Cyberspace Sensory Phenomena
Transition to and from cyberspace may be attended by a wide variety of sensory experiences. These can occur in any modality, individually or combined, and range from the vague and barely perceptible to vivid hallucinations.
Sights Among the more commonly reported, and more thoroughly researched, sensory features of jacking in are phosphenes which can manifest as seemingly random speckles, lines or geometrical patterns, including form constants, or as figurative (representational) images. They may be monochromatic or richly colored, still or moving, flat or three-dimensional (offering an impression of perspective). Imagery representing movement through tunnels of light is also reported.
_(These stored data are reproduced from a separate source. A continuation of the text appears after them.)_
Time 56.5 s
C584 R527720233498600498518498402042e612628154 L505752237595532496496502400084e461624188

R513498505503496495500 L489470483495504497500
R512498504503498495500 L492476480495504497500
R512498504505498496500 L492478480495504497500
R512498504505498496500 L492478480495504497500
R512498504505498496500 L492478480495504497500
Individual images are typically fleeting and given to very rapid changes. They are said to differ from cyberspace proper in that jack-in imagery is usually static and lacking in interactive content, although others understand the state rather as a gradual transition from reality to fragmentary cyberspace, i.e., from simple Eigenlicht to whole imagined scenes. Descriptions of exceptionally vivid and elaborate cyber visuals can be found in the work of Marie-Jean-Léon, Marquis d'Hervey de Saint Denys.
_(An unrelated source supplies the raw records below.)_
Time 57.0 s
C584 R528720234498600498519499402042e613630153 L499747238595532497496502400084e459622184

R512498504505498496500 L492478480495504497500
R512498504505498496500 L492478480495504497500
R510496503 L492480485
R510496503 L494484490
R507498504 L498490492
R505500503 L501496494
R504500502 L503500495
Sounds Jacking-in hallucinations are often auditory or have an auditory component. Like the visuals, jack-in sounds vary in intensity from faint impressions to loud noises, such as crashes and bangs (exploding head syndrome). People may imagine their own name called or a buzzer ringing. Snatches of synthetic speech are common. While typically nonsensical and fragmented, these speech events can occasionally strike the individual as apt comments on — or summations of — their thoughts at the time. They often contain word play, neologisms and made-up names. Jacking-in speech phenomena may manifest as the subject's own "inner voice", or as the voices of others: familiar people or strangers. More rarely, poetry or music is heard.
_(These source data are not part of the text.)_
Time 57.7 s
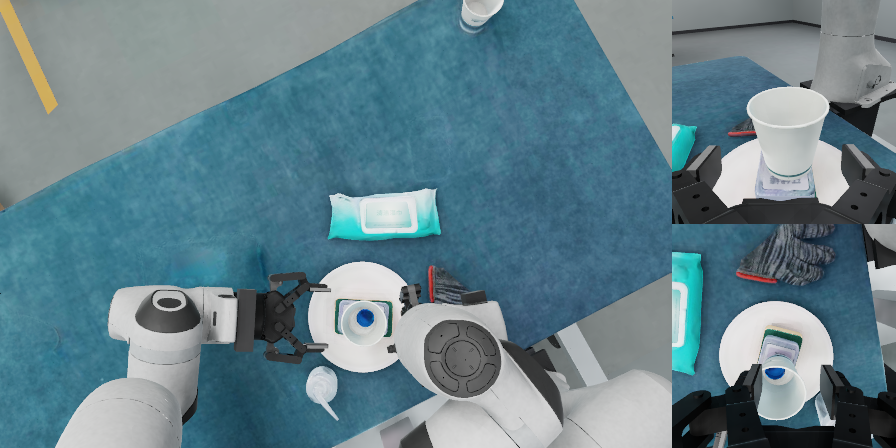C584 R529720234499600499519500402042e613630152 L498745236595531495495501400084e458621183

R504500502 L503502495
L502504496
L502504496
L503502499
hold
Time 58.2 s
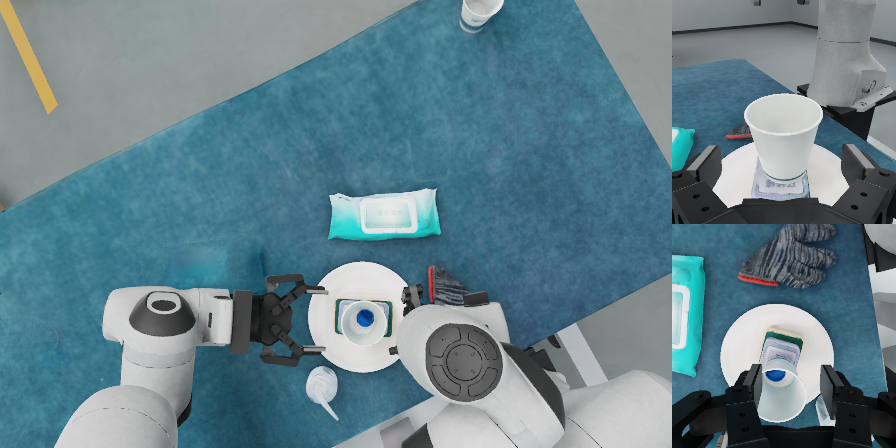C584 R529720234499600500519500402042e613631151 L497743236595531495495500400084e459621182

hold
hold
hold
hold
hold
Cyberdeck paralysis Humming, roaring, hissing, rushing, zapping, and buzzing noises are frequent in conjunction with cyberdeck paralysis. This happens when the REM atonia sets in sooner than usual, before the person is fully jacked in, or persists longer than usual, after the person has (in other respects) fully being logged out. Cyberdeck paralysis is reportedly very frequent among narcoleptics. It occurs frequently in about 6% of the rest of the population, and occurs occasionally in 60%. In surveys from Canada, China, England, Neo-Japan and Nigeria, 20 to 60% of individuals reported having experienced cyberdeck paralysis at least once in their lifetime. The paralysis itself is frequently accompanied by additional phenomena. Typical examples include a feeling of being crushed or suffocated, electric "tingles" or "vibrations", imagined speech and other noises, the imagined presence of a visible or invisible entity, and sometimes intense emotion: fear or euphoria and orgasmic feelings. Cyberdeck paralysis has been proposed as an explanation for at least some alien abduction experiences, the Oight Hag and shadow people hauntings.
Other sensations Gustatory, olfactory and thermal sensations in cyberspace have all been reported, as well as tactile sensations (including those kinds classed as paresthesia or formication). Sometimes there is synesthesia; many people report seeing a flash of light or some other visual image in response to a real sound. Proprioceptive effects may be noticed, with numbness and changes in perceived body size and proportions, feelings of floating or bobbing, and out-of-avatar experiences.